Ленгника еще не было там, зато пришел Панин, и Владимир Ильич заговорил с ним о журнальных новинках:

— Непременно прочтите Горького в «Жизни». И вы, Егор Васильевич, — повернулся к Барамзину, — тоже еще не читали «Фому Гордеева»? Мы вам привезли. Печатается с продолжением. Ждем не дождемся следующего номера. Благодаря Горькому беллетристика нынче в «Жизни» сильнее, чем в других журналах. Это бесспорно. Прямо хороша!

— Опять босяки? — спросил Барамзин.

— Купцы. Фома — бунтарь против неустроенности жизни. Он не видит просвета. Но картины писателем набросаны отличнейшие. В особенности хороша — эх, жаль, не взяли мы, Надюша, свежий номер — отличная народная сцена подъема затонувшей баржи. Упоение трудом! Хотя и ради водки, которую поставит купец. Мужики смотрят на хозяина недружелюбно, угрюмыми глазами, и все же в описании труда чувствуется восторг. Сила, сноровка, умение — это важно. Ах, как там написано! «Нужно такую работу делать, такую, чтобы и тысячу лет спустя люди сказали: вот это богородские мужики сделали… да!..»

— Золотые слова! — воскликнул Барамзин. — Мужики сделали на свете многое! Если бы не они…

— Ты опять — свое! — упрекнул Панин. — А нас, рабочих, куда? На нас наплевать? А кто для твоих мужиков делает гвозди, сошники, топоры, ножи? Без них не проживете. А кто Москву поднял? Питер кто построил во всей нынешней красе? Скажешь — мужики? Каменщики! Мастера, каких свет не видел, вознесли над городом Адмиралтейскую иглу!

— Да, тысячу лет стоят чудесные здания, построенные руками мастеров, — подхватил Владимир Ильич. — Прочно и так красиво — глаз не оторвешь. В Париже, в Вене. Кремль в Москве. И всюду на земле.

— Были мастера, — согласился Барамзин и тут же подковырнул. — Не чета нынешним мастеровым.

— Мастеровых, Егор, не трогай! — предостерег Панин. — В них — сила. Будущая революция у них в руках.

— Об этом не спорю. Маркса читал. Только мужика не забывайте, — погрозил пальцем Егор Васильевич. — Без него, кормильца, мы никуда не уйдем.

— А он без нас, рабочих, не сделает ни шагу. Только вместе.

— Разговор-то начался с литературы, — напомнил Барамзин. — Посмотрите, что за короткий срок дало народничество. Не зачеркивайте его. Оно наложило отпечаток не только на литературу — на все русское искусство. Великие живописцы, скульпторы, музыканты навсегда прониклись духом народничества. А чем похвалится наш марксизм?

— Наш? — Владимир Ильич потер руки. — Это уже к лучшему!

— В разработке теоретических вопросов марксизм преуспевает, — продолжал Барамзин, горячась все больше и больше. — А в искусстве какими победами он похвалится? Что создано о мастеровых?

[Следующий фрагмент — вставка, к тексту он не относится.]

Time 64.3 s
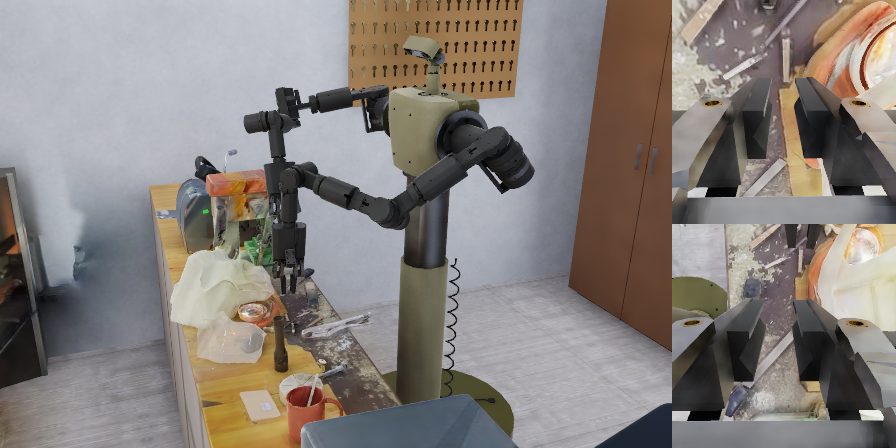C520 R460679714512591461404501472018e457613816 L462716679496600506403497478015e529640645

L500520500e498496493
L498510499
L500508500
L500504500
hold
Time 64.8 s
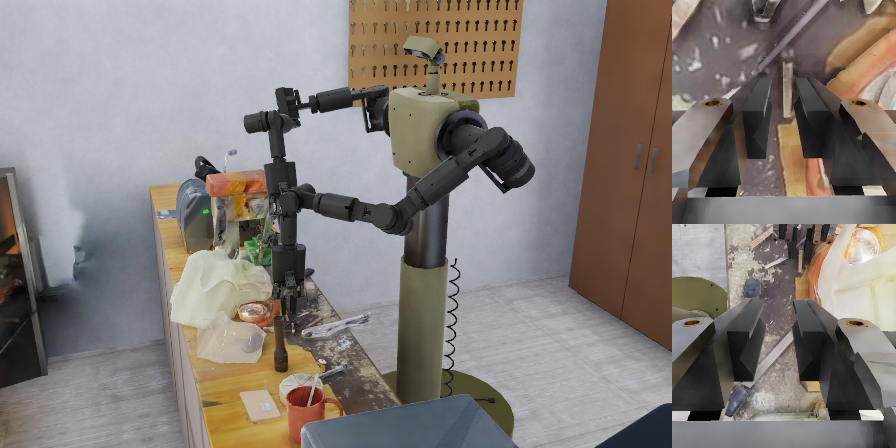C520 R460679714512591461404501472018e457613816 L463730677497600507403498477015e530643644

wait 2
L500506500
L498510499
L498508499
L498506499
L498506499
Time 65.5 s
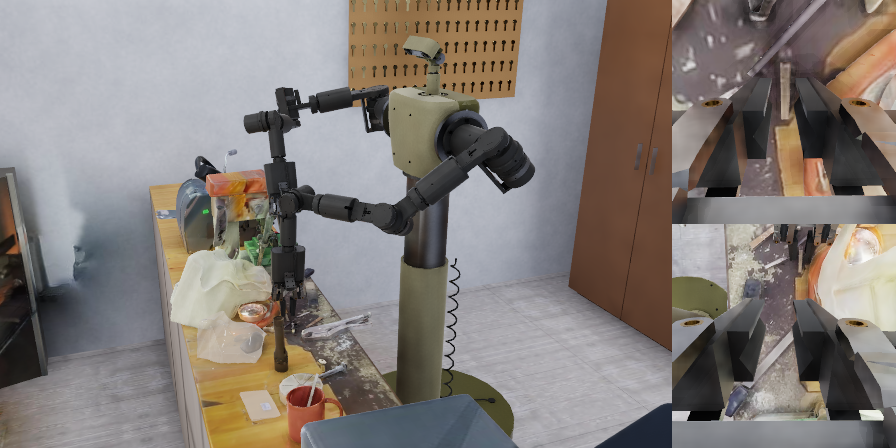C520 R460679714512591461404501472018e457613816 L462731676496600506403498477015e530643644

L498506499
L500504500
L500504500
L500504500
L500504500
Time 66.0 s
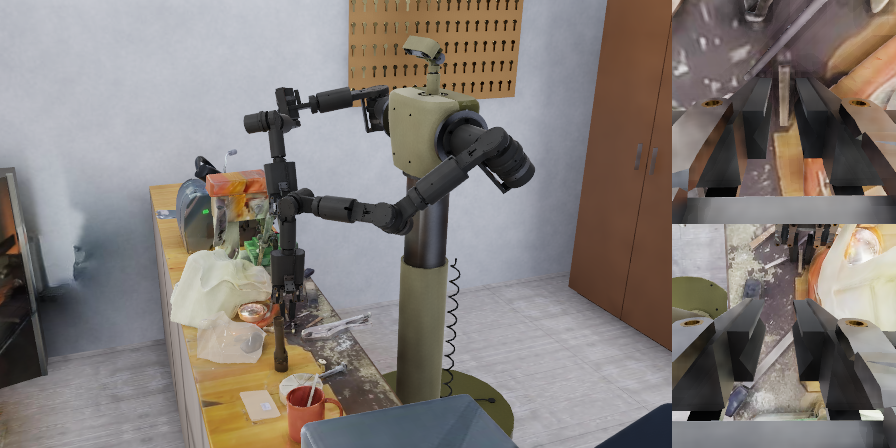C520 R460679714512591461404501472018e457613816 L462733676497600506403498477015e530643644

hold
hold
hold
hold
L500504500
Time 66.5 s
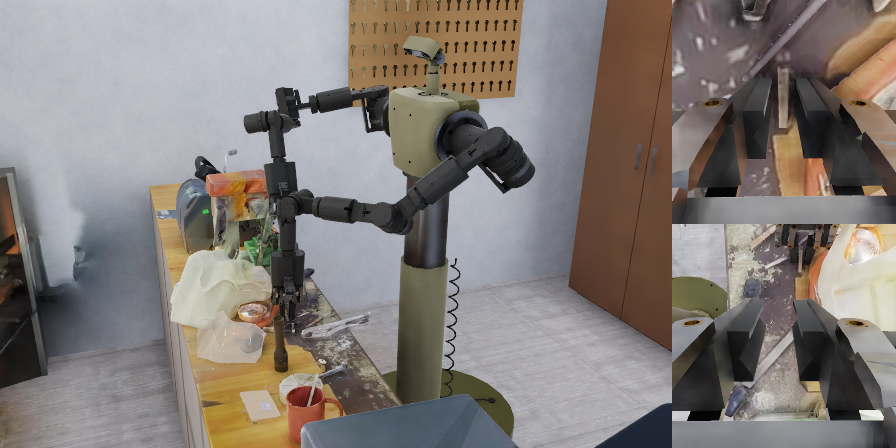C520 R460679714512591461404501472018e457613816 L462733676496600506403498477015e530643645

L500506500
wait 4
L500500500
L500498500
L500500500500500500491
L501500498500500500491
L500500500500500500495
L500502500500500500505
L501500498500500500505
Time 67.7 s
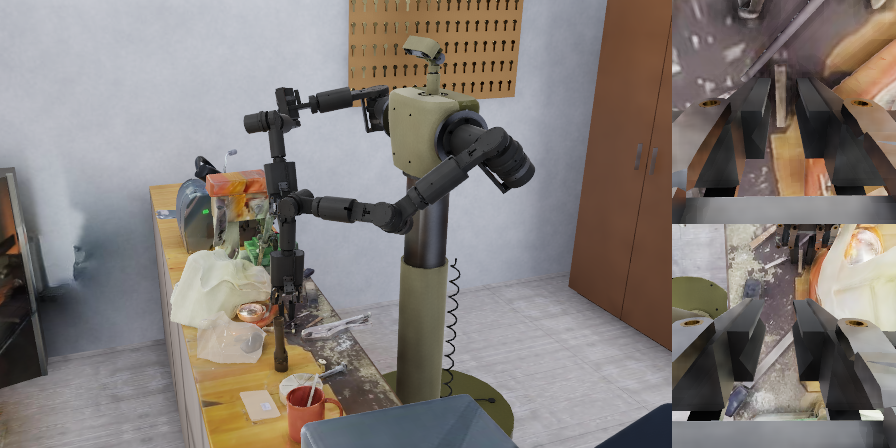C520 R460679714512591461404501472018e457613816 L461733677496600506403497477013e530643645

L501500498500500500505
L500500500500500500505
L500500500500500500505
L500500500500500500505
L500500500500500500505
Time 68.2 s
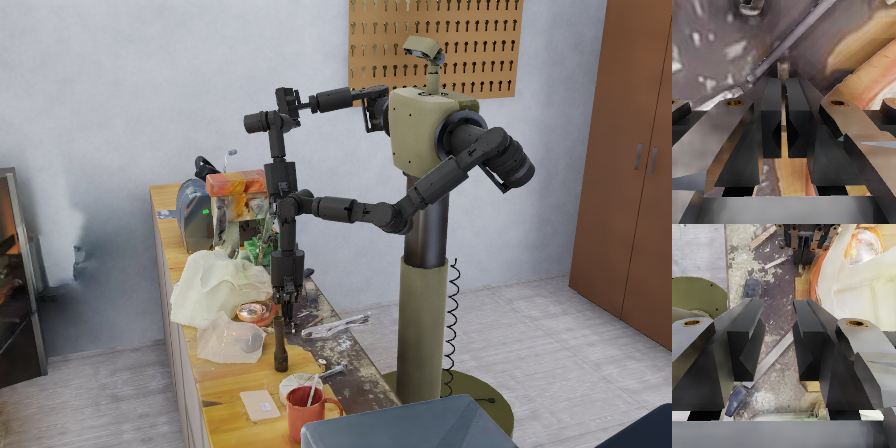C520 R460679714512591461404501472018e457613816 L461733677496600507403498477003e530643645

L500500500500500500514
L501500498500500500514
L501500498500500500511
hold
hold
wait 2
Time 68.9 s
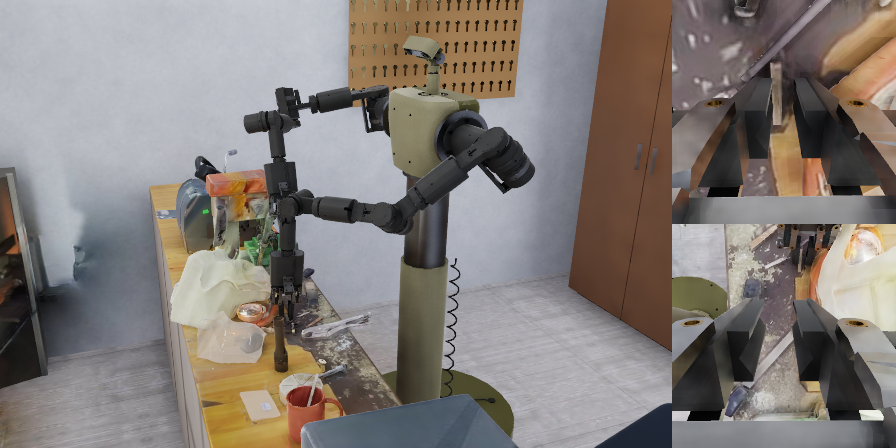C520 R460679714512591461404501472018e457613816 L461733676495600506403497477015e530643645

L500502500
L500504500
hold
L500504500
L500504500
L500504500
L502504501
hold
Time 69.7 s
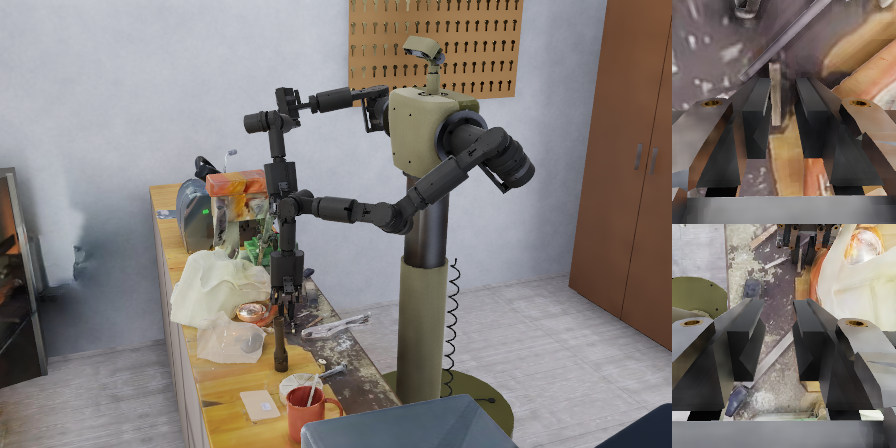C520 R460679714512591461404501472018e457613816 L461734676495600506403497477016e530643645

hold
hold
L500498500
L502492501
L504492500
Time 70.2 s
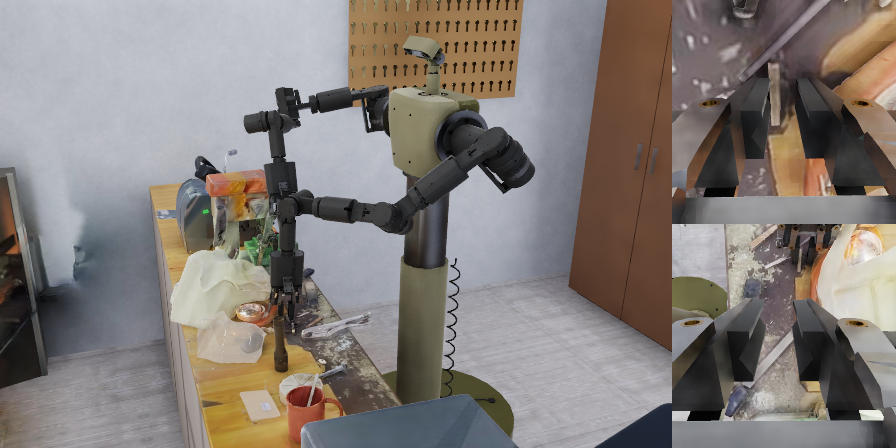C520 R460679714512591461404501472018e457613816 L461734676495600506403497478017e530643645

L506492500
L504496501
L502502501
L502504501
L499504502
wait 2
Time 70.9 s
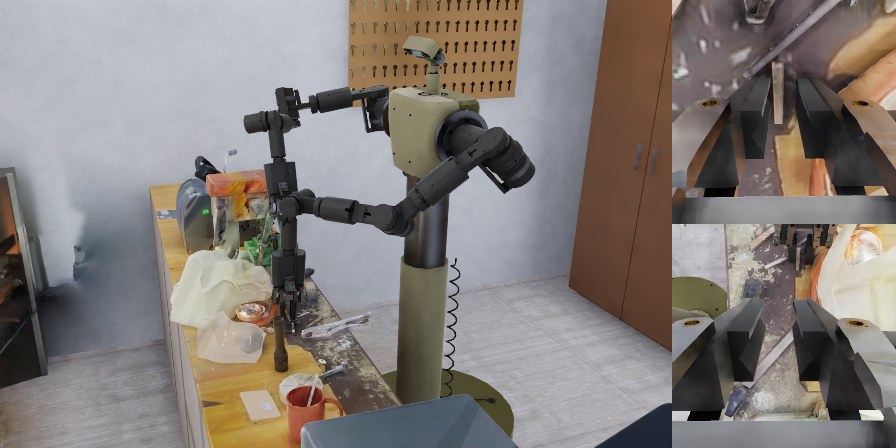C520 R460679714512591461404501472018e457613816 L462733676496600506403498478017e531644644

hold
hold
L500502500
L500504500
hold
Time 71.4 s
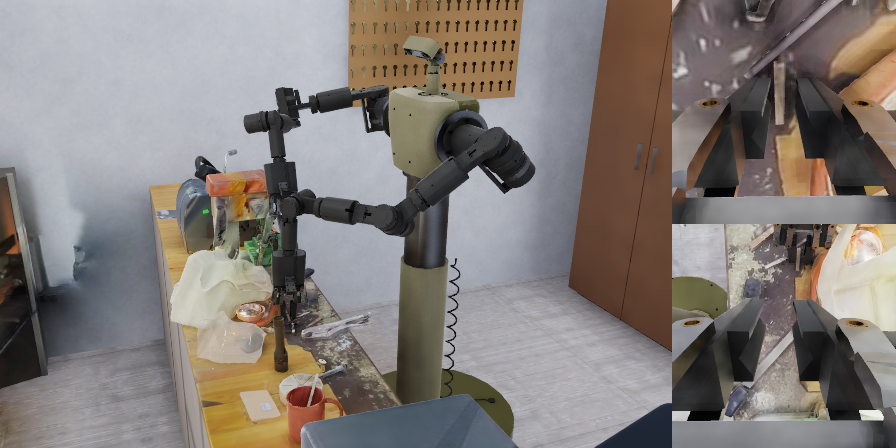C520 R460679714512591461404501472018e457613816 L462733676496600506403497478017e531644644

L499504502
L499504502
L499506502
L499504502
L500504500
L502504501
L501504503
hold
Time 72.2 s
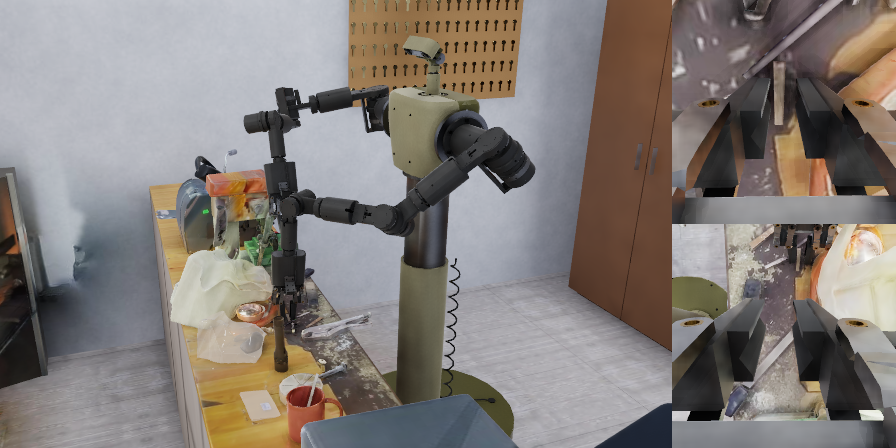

— Что создано? Пока немногое. К нашему глубокому сожалению. Но давайте посмотрим беспристрастно. Есть великий живописец Репин. Не будете этого отрицать? — В глазах Владимира Ильича блеснула лукавинка. — Не являясь марксистом, он создал «Бурлаков». Всему миру показал этих рабочих-мучеников. А художник Ярошенко? Вспомните его картину «Кочегар». Какая в нем силища! Не меньше, чем в былинном Микуле Селяниновиче. А Касаткин? Съездил в Юзовку — написал «Шахтерку». Не видели снимки? Шаль. А Савицкий? «Ремонтные работы на железной дороге» — правда жизни.

Барамзин примолк.

— Конечно, этого мало. Но ведь рабочий класс еще молод, у него все впереди. У него будет зрелость. И будут у него свои художники, свои таланты. Вы, Егор Васильевич, — Владимир Ильич встал и дотронулся до локтя Барамзина, — упомянули о музыке. Есть ли она у рабочих? Есть!

— Матаня? Частушки?

— Такую реплику можно было ожидать. Но давайте говорить по большому счету. «Интернационал», — Ульянов пригнул палец. — Слова коммунара, музыка, мне говорили, рабочего композитора. «Вихри враждебные…» — пригнул второй палец. — «Смело, товарищи…» Да у нас не хватит пальцев, чтобы пересчитать. И давайте-ка вечерком, — хлопнул собеседника по плечу, — выйдем на берег Тубы да споем наши песни.

— Доброе слово! — встрепенулся Панин. — Запевала у нас славный! Голос у Ленгника — хоть в церковь на клирос, хоть в театр. Все бы заслушались!

— А мы уток с охоты привезли! — повеселел Барамзин. — На бережке и поужинаем!